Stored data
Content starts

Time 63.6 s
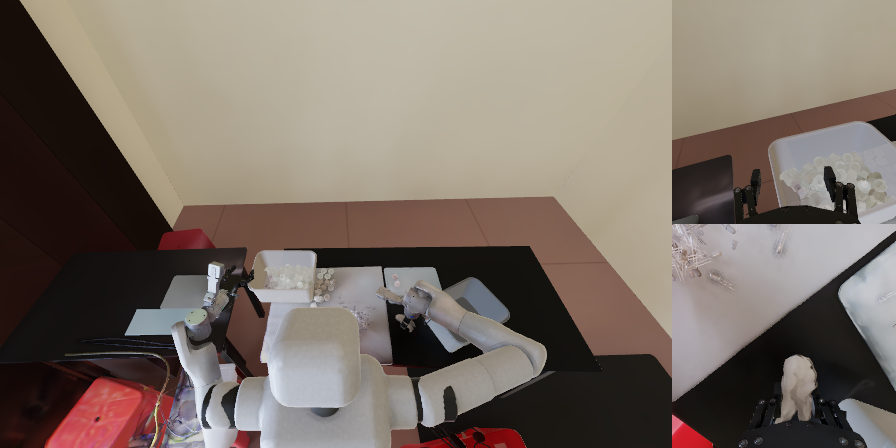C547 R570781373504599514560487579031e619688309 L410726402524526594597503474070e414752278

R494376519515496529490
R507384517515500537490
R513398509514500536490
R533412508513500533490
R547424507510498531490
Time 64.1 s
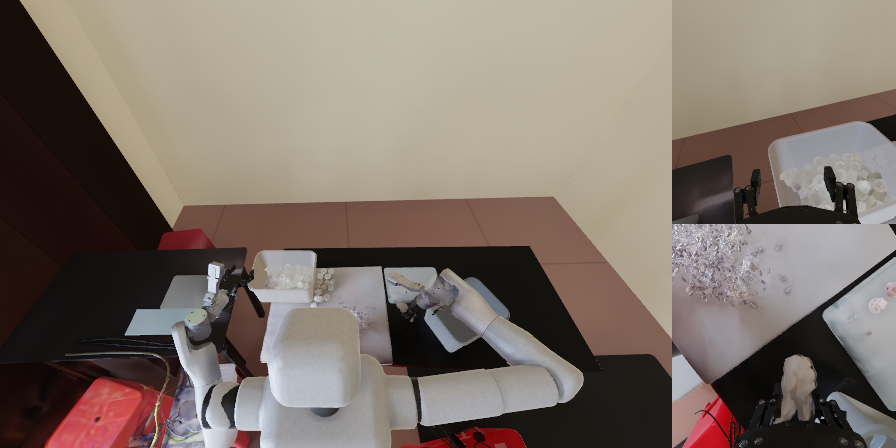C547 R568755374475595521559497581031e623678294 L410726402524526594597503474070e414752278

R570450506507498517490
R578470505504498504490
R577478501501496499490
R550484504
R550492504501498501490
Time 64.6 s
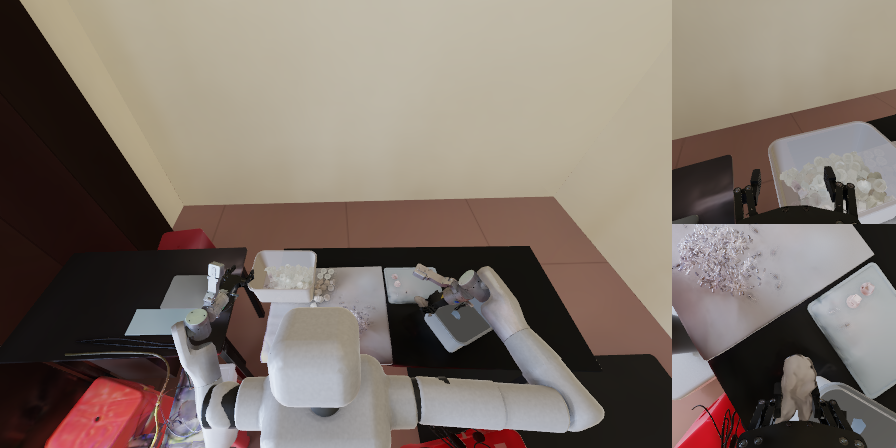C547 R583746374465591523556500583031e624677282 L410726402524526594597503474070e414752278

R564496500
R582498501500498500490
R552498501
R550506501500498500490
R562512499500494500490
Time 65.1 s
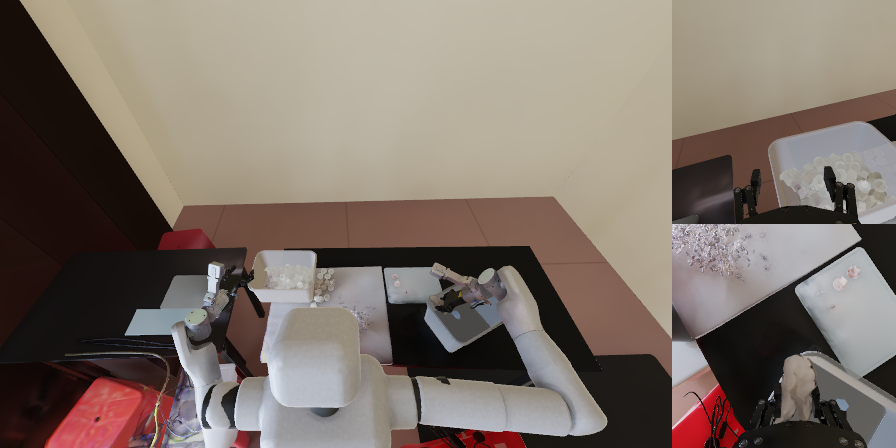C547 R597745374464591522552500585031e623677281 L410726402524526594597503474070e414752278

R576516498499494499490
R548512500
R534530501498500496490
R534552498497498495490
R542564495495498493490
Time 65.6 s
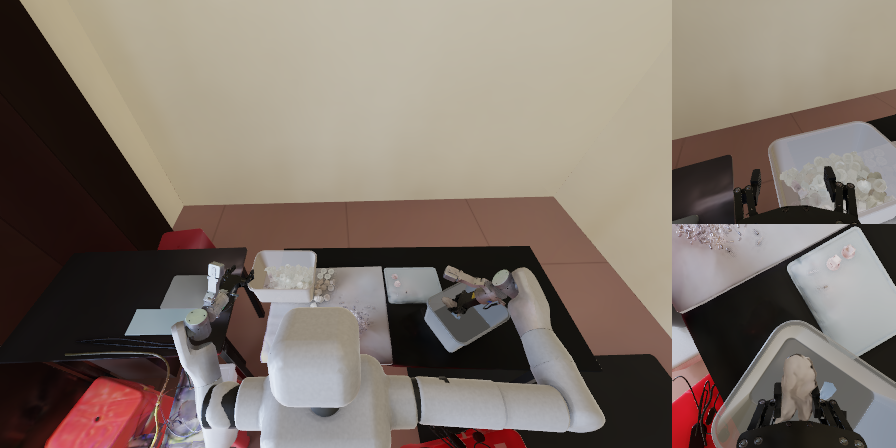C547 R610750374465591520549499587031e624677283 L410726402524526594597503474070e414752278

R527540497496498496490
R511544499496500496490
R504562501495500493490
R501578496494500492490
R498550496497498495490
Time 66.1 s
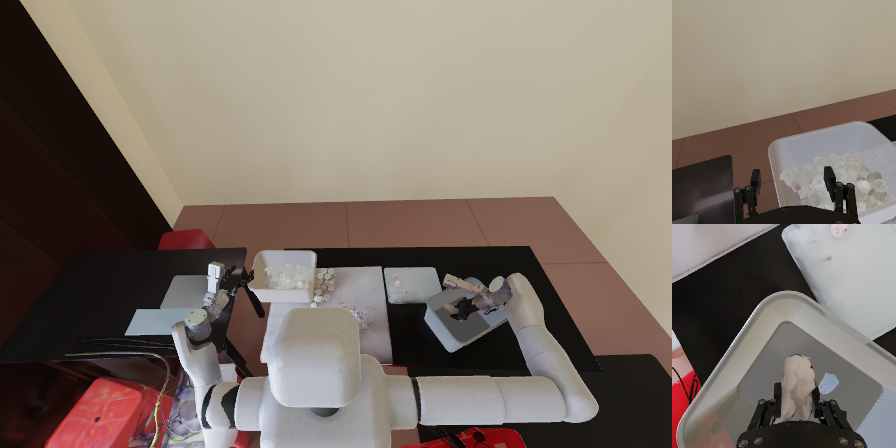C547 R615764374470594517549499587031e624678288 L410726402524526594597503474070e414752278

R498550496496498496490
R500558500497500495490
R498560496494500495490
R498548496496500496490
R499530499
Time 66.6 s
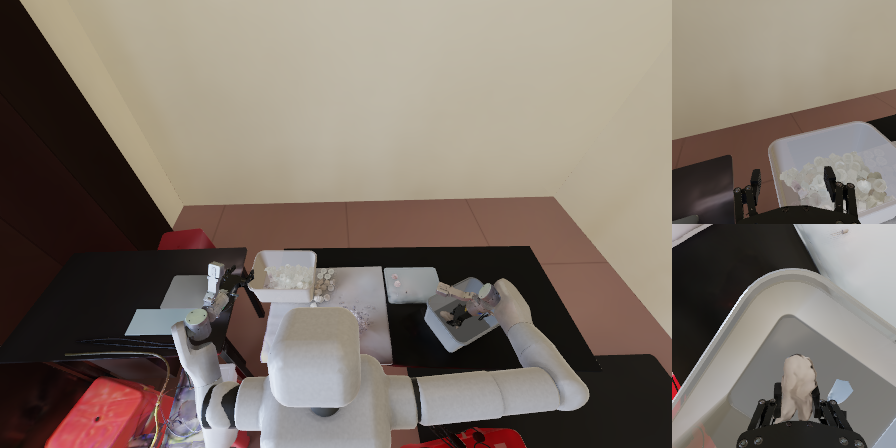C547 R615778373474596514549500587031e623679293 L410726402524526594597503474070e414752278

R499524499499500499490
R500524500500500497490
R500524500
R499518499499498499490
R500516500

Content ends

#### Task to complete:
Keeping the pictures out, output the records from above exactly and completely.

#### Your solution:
Time 63.6 s
C547 R570781373504599514560487579031e619688309 L410726402524526594597503474070e414752278

R494376519515496529490
R507384517515500537490
R513398509514500536490
R533412508513500533490
R547424507510498531490
Time 64.1 s
C547 R568755374475595521559497581031e623678294 L410726402524526594597503474070e414752278

R570450506507498517490
R578470505504498504490
R577478501501496499490
R550484504
R550492504501498501490
Time 64.6 s
C547 R583746374465591523556500583031e624677282 L410726402524526594597503474070e414752278

R564496500
R582498501500498500490
R552498501
R550506501500498500490
R562512499500494500490
Time 65.1 s
C547 R597745374464591522552500585031e623677281 L410726402524526594597503474070e414752278

R576516498499494499490
R548512500
R534530501498500496490
R534552498497498495490
R542564495495498493490
Time 65.6 s
C547 R610750374465591520549499587031e624677283 L410726402524526594597503474070e414752278

R527540497496498496490
R511544499496500496490
R504562501495500493490
R501578496494500492490
R498550496497498495490
Time 66.1 s
C547 R615764374470594517549499587031e624678288 L410726402524526594597503474070e414752278

R498550496496498496490
R500558500497500495490
R498560496494500495490
R498548496496500496490
R499530499
Time 66.6 s
C547 R615778373474596514549500587031e623679293 L410726402524526594597503474070e414752278

R499524499499500499490
R500524500500500497490
R500524500
R499518499499498499490
R500516500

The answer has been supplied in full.